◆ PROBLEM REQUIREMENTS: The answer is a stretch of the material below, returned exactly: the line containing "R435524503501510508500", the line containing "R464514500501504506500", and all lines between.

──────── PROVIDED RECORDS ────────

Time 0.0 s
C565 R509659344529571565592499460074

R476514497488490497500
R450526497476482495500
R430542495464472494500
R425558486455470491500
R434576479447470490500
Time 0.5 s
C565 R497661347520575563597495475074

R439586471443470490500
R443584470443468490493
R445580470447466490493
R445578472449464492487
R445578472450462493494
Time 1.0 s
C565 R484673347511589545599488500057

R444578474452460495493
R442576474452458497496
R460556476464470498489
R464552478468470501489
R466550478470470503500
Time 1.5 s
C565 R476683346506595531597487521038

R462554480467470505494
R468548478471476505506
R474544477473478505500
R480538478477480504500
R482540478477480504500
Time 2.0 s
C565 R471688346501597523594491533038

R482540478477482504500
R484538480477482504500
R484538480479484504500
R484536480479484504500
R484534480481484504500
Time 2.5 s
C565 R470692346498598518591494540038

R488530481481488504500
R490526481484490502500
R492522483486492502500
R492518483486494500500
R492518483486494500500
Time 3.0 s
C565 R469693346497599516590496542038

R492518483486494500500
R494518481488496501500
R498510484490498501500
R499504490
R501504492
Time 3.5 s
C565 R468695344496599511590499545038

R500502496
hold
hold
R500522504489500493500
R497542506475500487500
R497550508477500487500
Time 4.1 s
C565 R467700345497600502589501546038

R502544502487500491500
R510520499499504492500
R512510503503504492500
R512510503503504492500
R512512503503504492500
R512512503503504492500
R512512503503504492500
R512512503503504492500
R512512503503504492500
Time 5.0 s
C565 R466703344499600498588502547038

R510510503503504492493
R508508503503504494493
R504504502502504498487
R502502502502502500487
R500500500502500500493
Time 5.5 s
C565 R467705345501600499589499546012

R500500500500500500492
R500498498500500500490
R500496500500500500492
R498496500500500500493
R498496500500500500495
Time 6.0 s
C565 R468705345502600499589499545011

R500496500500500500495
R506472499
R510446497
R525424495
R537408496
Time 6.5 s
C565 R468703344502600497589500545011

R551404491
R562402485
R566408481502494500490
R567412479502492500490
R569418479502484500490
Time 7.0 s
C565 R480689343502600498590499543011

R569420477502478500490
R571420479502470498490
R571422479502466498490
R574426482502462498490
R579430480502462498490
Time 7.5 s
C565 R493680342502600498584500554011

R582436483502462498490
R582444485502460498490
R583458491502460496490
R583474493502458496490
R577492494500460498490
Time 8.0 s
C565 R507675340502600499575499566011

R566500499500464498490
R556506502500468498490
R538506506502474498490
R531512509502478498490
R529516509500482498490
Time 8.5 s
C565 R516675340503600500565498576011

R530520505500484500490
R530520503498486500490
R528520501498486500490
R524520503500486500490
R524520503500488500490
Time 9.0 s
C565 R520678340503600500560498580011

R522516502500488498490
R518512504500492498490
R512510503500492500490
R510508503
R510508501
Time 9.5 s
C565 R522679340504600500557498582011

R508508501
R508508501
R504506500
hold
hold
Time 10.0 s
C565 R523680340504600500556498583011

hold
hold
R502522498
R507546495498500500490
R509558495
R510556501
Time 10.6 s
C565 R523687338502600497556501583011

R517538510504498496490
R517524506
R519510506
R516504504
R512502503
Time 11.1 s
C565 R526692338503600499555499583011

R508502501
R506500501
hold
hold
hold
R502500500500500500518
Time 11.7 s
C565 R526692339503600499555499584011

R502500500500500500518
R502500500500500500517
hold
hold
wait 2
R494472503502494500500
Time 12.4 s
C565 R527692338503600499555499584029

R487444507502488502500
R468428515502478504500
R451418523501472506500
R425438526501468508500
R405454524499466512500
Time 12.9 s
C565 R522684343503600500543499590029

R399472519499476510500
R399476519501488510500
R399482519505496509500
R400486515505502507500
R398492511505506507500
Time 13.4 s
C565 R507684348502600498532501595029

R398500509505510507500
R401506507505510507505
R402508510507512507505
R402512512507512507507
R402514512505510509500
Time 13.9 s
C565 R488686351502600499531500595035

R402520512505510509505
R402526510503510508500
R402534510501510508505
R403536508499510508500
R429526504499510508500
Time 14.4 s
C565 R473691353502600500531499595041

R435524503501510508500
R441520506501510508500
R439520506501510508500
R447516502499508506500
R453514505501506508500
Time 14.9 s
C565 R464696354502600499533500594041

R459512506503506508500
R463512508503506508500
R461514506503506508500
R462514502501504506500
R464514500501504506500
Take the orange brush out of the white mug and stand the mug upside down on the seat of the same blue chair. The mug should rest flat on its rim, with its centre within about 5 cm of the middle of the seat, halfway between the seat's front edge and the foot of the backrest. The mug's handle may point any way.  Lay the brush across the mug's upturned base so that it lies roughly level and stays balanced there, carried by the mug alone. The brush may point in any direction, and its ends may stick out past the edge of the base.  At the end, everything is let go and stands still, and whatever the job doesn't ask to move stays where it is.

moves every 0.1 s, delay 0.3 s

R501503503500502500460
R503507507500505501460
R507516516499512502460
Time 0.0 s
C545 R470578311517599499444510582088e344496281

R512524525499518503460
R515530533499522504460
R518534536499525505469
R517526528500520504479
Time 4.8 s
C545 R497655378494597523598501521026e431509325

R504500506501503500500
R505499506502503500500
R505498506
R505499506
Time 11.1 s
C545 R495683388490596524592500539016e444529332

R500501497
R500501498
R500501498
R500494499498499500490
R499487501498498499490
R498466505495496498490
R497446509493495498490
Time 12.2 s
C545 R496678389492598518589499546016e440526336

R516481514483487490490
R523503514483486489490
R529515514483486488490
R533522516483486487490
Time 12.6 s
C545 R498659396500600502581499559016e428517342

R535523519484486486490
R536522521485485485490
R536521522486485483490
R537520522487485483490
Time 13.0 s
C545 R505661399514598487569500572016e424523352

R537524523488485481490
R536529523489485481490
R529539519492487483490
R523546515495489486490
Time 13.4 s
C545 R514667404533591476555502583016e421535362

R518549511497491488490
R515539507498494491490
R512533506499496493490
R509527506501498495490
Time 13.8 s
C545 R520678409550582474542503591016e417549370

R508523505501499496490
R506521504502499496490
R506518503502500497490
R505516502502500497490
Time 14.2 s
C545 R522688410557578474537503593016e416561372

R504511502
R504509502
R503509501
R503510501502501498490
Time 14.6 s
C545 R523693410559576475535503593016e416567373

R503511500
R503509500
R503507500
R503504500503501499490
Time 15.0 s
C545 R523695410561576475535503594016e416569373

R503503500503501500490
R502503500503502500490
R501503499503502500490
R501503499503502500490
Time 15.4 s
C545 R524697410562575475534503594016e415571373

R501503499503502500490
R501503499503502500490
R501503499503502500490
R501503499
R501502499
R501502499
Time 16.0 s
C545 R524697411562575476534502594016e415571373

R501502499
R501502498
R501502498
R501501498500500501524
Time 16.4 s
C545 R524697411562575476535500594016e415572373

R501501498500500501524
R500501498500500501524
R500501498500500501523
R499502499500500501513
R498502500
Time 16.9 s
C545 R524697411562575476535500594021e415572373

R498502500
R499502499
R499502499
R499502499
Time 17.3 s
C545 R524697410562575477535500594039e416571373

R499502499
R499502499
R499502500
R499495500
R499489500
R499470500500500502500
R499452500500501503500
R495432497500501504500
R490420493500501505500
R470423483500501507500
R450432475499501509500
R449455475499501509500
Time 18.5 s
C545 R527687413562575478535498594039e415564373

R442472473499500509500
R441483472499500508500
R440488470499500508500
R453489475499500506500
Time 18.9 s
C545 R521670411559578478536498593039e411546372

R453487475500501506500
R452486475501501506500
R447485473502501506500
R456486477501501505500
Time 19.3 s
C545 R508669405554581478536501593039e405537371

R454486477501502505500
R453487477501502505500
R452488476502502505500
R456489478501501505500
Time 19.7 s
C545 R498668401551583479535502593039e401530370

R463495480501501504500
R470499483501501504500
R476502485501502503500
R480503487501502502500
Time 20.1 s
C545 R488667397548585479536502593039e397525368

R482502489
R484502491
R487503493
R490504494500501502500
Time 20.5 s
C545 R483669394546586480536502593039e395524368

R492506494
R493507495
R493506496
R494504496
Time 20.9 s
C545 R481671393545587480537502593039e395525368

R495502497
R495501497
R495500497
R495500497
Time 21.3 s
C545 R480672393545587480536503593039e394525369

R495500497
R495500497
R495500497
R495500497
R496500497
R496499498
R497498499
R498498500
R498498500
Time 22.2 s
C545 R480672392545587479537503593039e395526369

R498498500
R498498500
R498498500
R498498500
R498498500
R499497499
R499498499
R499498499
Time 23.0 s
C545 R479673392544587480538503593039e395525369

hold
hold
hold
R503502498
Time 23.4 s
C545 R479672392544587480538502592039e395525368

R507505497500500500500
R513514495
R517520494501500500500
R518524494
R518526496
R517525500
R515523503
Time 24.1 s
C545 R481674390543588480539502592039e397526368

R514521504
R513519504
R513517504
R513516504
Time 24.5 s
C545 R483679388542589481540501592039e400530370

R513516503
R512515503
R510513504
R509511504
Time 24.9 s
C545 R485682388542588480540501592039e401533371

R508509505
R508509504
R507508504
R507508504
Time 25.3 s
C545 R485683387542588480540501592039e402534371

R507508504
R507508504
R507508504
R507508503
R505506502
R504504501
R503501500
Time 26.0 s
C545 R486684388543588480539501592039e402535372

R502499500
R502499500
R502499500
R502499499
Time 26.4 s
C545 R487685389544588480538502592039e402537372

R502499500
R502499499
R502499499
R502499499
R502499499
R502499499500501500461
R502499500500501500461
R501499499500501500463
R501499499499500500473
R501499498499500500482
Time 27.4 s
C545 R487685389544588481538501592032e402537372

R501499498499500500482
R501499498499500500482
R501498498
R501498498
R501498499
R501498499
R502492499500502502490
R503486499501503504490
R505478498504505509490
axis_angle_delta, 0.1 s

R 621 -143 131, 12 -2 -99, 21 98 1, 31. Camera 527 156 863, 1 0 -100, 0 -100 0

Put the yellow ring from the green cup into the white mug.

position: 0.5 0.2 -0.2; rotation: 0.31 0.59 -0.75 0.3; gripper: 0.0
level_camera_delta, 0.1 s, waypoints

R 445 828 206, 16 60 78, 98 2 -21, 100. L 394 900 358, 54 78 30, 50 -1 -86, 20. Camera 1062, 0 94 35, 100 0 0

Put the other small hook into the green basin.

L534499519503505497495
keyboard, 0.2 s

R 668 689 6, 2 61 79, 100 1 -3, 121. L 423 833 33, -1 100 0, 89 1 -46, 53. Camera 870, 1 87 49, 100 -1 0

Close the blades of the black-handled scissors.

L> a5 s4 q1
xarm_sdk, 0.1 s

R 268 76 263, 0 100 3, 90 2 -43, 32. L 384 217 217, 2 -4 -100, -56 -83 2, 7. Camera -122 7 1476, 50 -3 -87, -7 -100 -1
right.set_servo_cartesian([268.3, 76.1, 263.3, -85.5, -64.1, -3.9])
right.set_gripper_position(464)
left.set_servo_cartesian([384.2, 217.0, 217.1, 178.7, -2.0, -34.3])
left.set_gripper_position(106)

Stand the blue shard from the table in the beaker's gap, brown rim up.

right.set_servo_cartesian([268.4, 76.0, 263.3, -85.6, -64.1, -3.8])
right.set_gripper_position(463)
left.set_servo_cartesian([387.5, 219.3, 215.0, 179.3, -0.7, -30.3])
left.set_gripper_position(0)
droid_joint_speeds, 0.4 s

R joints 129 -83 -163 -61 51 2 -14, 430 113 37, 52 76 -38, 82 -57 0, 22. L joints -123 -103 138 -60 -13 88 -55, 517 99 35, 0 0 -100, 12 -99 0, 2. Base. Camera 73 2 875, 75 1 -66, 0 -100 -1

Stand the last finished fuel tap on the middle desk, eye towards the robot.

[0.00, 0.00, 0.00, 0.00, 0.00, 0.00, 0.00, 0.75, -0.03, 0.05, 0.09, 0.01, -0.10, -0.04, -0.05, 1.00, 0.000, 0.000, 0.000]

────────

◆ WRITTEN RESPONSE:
R435524503501510508500
R441520506501510508500
R439520506501510508500
R447516502499508506500
R453514505501506508500
Time 14.9 s
C565 R464696354502600499533500594041

R459512506503506508500
R463512508503506508500
R461514506503506508500
R462514502501504506500
R464514500501504506500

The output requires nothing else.